A paper-free birthday
/It wasn't specifically intentional, but my recent birthday was almost paper free.
Just over a decade ago I decluttered the musical part of my life. That was when I made the decision to rid myself of CDs (well, the visible ones) and go "MP3". Embrace the digital revolution, as it were.
They were fairly early days then for such a move - a collection of nearly 1000 CDs is pushing 100Gb of storage. iPods of the day were, well barely emerging to be honest - 1Gb first generation MP3 players were flavour of the day. Hard disks were not much better - a 100Gb disk was pretty expensive; I think I paid about £250 for a 160Gb disk.
Nonetheless, I threw myself into it and a first generation Squeezebox gave me wireless network access to all my music. Finally, I had flexibility to listen to my music anywhere and a wallful of free space in the living room. It re-released the joy in all the music I was never getting round to listen to.
A decade on and the wheel comes full circle.

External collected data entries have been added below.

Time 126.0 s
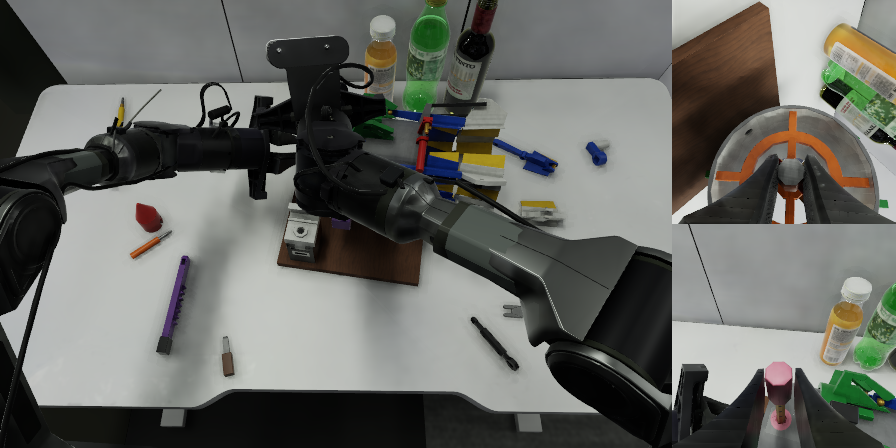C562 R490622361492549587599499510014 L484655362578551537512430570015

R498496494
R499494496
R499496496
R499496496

This time it's the books and the bookcase.
It's full of books, full of love, full of joy, but so much of it is unread. This, for me, is the perfect time to embrace the Amazon Kindle. To squeeze a few hundred books from my private collection onto a paperback sized device and keep going for years to come until I reach about 3000.
Sure, it's not as splendid to look at, not as charming to flick through with your head tilted sideways over dinner. But it does mean there is a chance I'll do a bit more reading in those precious seconds roaming the country. I might, for example, use the text-to-speech option to listen to my books in the car.
So, it was for my 40th birthday that I put out the broadcast that Amazon vouchers were the thing to get me. I wouldn't be impresssed with anything tangible or physical. And the response was surprisingly beautiful - and handful of amazon vouchers in my email right there on the morning of my birthday. Even one from my Grandma, who has never been near a computer or the interbookfacewebthingy. (Thanks Mum). I was able to go straight ahead and order my Kindle there and then. Not a jot of paper changed hands.
I'd like to think it was a lower carbon footprint birthday, though I can't be totally sure (Amazon might have made the Kindle itself in outer Galactica and shipped it via their hub in Timbuktu). I'm sure it WILL be over the lifetime of the Kindle though - fewer trees will certainly go to the great big Gutenberg in the sky. Though this time round I'm unlikely to stash my bookshelves in the loft - they'll just become a fossil record where they stand.
I wonder what will go digital in another 10 years time?